I'm working on a Selenium web scraping project, ev...
# ask-community
j
I'm working on a Selenium web scraping project, everything works fine when running locally - however, when I register the flow with Prefect Cloud, I'm not able to launch a Chrome Driver. It appears to be a serialization problem since I'm getting a
TypeError: cannot pickle '_thread.lock' object
. Has anyone run into a similar problem? Any suggestions would be appreciated!
👀 2
d
Hi @Jimmy Le! What executor are you using? It sounds like a Task is trying to share an un-pickleable object with another Task. This can happen if you’re trying to achieve some parallelism and also sharing a created
Client
for something that’s not thread safe.
j
I’m using the default LocalExecutor.
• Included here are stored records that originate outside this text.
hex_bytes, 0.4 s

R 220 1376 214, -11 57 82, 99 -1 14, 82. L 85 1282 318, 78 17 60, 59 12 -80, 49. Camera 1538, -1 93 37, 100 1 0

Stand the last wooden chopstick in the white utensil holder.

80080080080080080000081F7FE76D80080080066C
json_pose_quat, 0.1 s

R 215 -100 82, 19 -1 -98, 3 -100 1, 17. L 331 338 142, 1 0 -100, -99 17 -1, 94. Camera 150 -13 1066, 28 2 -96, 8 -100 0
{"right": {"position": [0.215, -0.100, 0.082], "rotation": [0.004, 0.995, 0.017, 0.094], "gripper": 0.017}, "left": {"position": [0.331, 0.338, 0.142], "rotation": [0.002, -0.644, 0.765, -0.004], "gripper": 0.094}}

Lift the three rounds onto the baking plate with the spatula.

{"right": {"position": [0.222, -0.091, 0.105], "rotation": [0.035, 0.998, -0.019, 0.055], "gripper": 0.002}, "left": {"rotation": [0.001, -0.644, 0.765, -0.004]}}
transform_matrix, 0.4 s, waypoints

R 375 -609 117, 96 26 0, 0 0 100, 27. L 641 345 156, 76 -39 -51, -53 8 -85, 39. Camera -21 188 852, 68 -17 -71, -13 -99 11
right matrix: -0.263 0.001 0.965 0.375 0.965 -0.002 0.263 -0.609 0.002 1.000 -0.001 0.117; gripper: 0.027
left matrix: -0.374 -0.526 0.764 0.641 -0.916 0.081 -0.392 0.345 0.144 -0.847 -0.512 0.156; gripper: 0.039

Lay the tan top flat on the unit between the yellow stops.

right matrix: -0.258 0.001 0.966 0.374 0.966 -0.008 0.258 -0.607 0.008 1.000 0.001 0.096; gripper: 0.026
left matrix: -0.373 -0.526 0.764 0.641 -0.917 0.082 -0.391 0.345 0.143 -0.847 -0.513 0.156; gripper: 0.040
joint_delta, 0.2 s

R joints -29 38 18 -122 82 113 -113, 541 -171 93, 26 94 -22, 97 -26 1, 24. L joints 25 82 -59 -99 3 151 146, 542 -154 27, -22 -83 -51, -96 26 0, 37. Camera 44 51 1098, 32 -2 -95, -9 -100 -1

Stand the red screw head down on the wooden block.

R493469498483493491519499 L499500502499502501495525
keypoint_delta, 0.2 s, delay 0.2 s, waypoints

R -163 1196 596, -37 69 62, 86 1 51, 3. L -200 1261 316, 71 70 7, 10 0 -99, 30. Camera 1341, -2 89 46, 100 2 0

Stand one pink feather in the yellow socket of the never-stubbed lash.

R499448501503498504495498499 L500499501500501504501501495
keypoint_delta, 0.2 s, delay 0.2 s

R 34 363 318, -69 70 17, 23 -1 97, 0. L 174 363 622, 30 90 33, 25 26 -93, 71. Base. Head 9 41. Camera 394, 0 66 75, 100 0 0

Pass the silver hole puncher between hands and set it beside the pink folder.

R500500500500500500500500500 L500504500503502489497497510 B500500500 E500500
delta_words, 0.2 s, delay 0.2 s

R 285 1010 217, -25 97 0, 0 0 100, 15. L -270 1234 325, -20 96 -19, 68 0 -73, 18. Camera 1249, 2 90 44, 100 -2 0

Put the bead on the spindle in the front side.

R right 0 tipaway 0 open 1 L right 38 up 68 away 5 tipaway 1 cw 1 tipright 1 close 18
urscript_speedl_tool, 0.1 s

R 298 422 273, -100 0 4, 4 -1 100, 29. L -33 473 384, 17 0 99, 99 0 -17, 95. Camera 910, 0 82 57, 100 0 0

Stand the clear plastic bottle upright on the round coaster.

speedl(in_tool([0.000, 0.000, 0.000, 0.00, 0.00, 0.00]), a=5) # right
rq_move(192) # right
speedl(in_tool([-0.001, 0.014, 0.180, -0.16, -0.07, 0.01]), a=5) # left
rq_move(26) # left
I’ll give it another go today with the DaskExecutor.
d
hmmm
Would you be comfortable sharing your flow code here?
m
@Dylan - I have faced this in a slightly different context trying to use attrs(https://www.attrs.org/en/stable/examples.html) constructed classes and then register a flow flow.py
Copy code
import attr
from prefect import Flow, task


@attr.s(auto_attribs=True, kw_only=True)
class A:
    size: int


@task
def get_size():
    a = A(size=2)
    return a.size


with Flow("test-flow") as flow:
    get_size()

flow.register("test-flows")
traceback:
Copy code
Traceback (most recent call last):
  File "attr_flow.py", line 19, in <module>
    flow.register("test-flows")
  File "/Users/marwansarieddine/.pyenv/versions/etl-embs/lib/python3.8/site-packages/prefect/core/flow.py", line 1608, in register
    registered_flow = client.register(
  File "/Users/marwansarieddine/.pyenv/versions/etl-embs/lib/python3.8/site-packages/prefect/client/client.py", line 734, in register
    serialized_flow = flow.serialize(build=build)  # type: Any
  File "/Users/marwansarieddine/.pyenv/versions/etl-embs/lib/python3.8/site-packages/prefect/core/flow.py", line 1451, in serialize
    self.storage.add_flow(self)
  File "/Users/marwansarieddine/.pyenv/versions/etl-embs/lib/python3.8/site-packages/prefect/environments/storage/local.py", line 140, in add_flow
    flow_location = flow.save(flow_location)
  File "/Users/marwansarieddine/.pyenv/versions/etl-embs/lib/python3.8/site-packages/prefect/core/flow.py", line 1520, in save
    cloudpickle.dump(self, f)
  File "/Users/marwansarieddine/.pyenv/versions/etl-embs/lib/python3.8/site-packages/cloudpickle/cloudpickle_fast.py", line 55, in dump
    CloudPickler(
  File "/Users/marwansarieddine/.pyenv/versions/etl-embs/lib/python3.8/site-packages/cloudpickle/cloudpickle_fast.py", line 563, in dump
    return Pickler.dump(self, obj)
TypeError: cannot pickle '_thread._local' object
given attrs is quite the popular library when it comes to building classes - this is a bit of disappointment to be honest
but I realize this has to do with the choice of cloudpickle - and cloudpickle not being to pickle attrs constructed classes https://github.com/cloudpipe/cloudpickle/issues/320
d
Using Local storage and the
stored_as_script=True
option might solve this issue
🎉 2
👀 1
It bypasses almost all of the pickle logic
🎉 2
m
thanks for the tip - my current workaround is to place the class in a utils file and add it to a custom dockerfile using Docker or S3 storage - this way it doesn't have to be pickled ...
👍 2
j
@Dylan You genius you. It worked like a charm.
Copy code
f.storage = Local(path="path/to/flow.py", stored_as_script=True)
Registered my flow and ran my agent afterwards. Screenshot of victory attached.
🙌 2
d
Awesome! Glad I could help 😄
🙌 1
f
@Dylan first of all thank you so much for helping us! 🙂 Thanks to your help, I was able to resolve my selenium issues, with using
stored_as_script=True
. However, if I have for example a
authenticate.py module
where If I have some basic common selenium tasks such as: • create_driver -> returns selenium driver • login_xyz -> returns selenium driver in logged in state And I want to import those into another script I get again:
TypeError: cannot pickle '_thread.lock' object
So as long as they are all in one file it’s fine but importing reintroduces the old issue. Any idea on some fix, otherwise I’ll just pile all the code together into one big flow 🙂 Thanks!
💯 1
c
@Marvin archive “How to integrate Selenium with Prefect?”